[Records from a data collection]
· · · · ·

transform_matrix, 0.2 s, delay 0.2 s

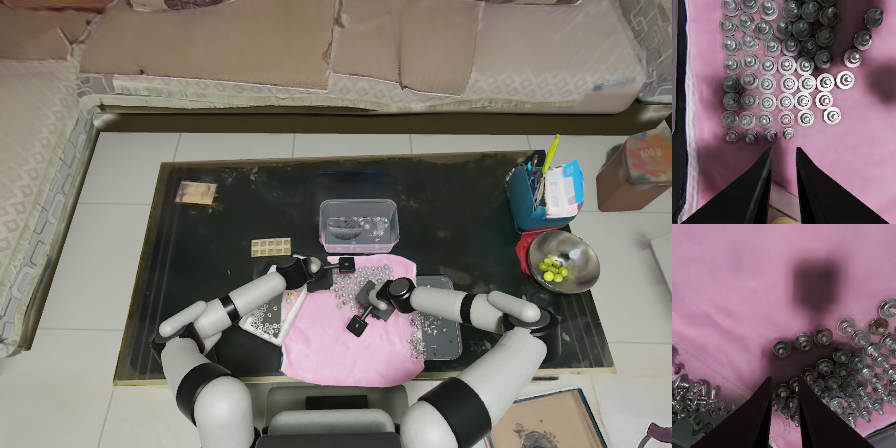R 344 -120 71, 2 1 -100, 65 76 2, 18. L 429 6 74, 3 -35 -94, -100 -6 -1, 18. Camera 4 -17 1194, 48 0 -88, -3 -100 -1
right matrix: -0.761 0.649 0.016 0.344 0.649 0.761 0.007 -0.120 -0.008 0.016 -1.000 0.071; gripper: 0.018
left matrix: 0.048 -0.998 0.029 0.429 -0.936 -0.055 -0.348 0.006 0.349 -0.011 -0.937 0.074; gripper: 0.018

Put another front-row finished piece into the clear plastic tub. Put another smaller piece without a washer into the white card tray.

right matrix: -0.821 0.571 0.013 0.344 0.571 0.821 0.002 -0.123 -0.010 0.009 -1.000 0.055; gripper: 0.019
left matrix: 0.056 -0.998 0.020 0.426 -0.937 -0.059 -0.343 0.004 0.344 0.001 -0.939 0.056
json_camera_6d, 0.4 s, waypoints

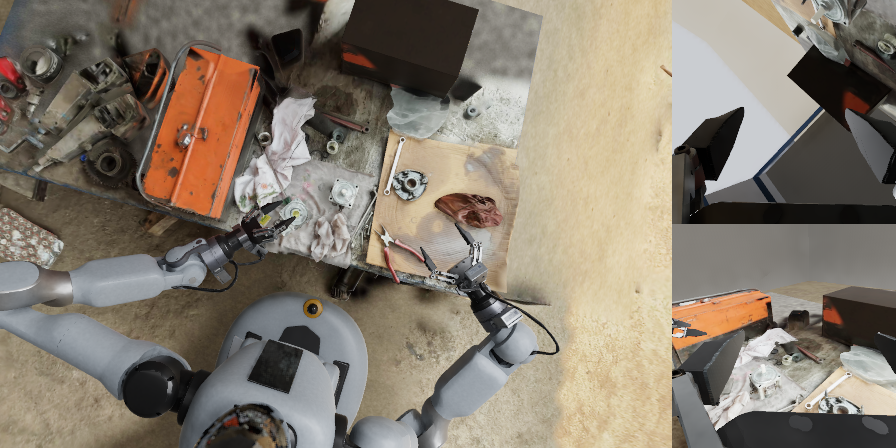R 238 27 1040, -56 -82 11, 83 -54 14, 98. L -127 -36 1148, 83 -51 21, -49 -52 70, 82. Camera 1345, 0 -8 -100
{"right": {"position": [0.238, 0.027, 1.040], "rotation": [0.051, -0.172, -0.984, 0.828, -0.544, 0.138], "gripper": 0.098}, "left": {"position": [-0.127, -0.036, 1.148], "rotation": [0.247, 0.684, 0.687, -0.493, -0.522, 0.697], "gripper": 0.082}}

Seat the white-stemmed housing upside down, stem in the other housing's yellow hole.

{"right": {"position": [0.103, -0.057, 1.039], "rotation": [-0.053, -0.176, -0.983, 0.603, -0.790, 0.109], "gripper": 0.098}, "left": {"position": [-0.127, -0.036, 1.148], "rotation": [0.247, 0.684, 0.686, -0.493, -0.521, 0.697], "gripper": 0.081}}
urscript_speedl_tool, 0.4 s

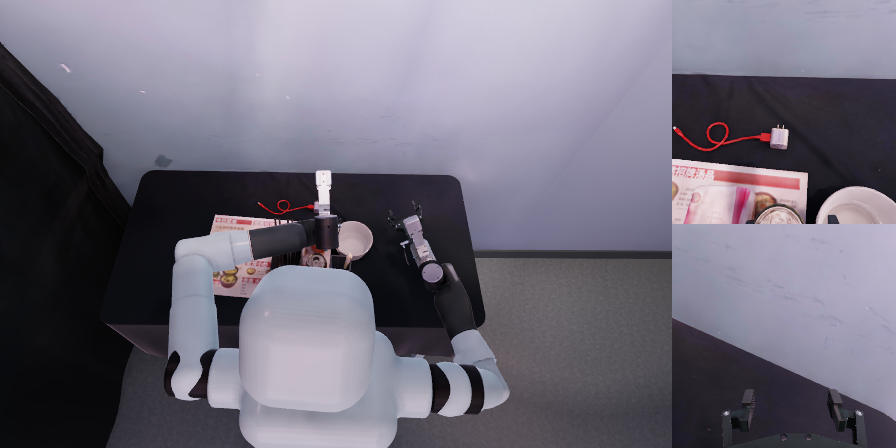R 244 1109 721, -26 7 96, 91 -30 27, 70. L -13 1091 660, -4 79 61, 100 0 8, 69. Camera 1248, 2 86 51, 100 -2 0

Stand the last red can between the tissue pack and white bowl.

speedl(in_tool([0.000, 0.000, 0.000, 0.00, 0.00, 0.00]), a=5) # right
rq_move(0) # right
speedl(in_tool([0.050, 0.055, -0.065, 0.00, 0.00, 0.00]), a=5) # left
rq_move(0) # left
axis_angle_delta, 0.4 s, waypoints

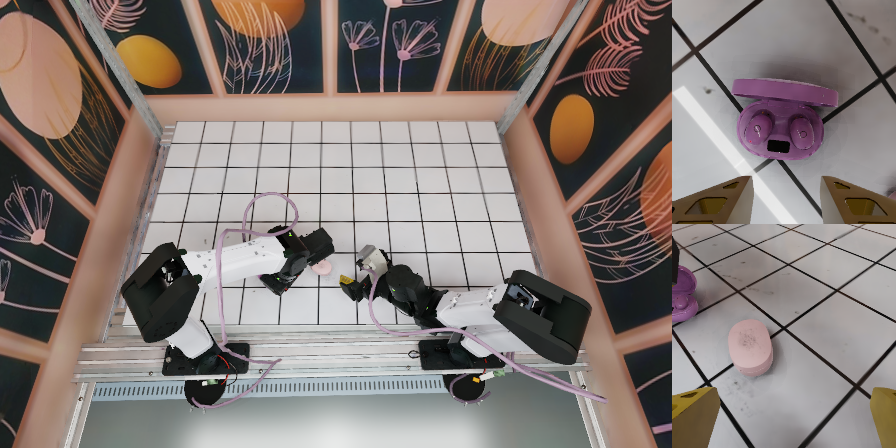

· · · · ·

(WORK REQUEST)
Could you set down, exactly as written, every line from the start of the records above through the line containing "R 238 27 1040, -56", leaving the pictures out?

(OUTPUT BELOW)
transform_matrix, 0.2 s, delay 0.2 s

R 344 -120 71, 2 1 -100, 65 76 2, 18. L 429 6 74, 3 -35 -94, -100 -6 -1, 18. Camera 4 -17 1194, 48 0 -88, -3 -100 -1
right matrix: -0.761 0.649 0.016 0.344 0.649 0.761 0.007 -0.120 -0.008 0.016 -1.000 0.071; gripper: 0.018
left matrix: 0.048 -0.998 0.029 0.429 -0.936 -0.055 -0.348 0.006 0.349 -0.011 -0.937 0.074; gripper: 0.018

Put another front-row finished piece into the clear plastic tub. Put another smaller piece without a washer into the white card tray.

right matrix: -0.821 0.571 0.013 0.344 0.571 0.821 0.002 -0.123 -0.010 0.009 -1.000 0.055; gripper: 0.019
left matrix: 0.056 -0.998 0.020 0.426 -0.937 -0.059 -0.343 0.004 0.344 0.001 -0.939 0.056
json_camera_6d, 0.4 s, waypoints

R 238 27 1040, -56 -82 11, 83 -54 14, 98. L -127 -36 1148, 83 -51 21, -49 -52 70, 82. Camera 1345, 0 -8 -100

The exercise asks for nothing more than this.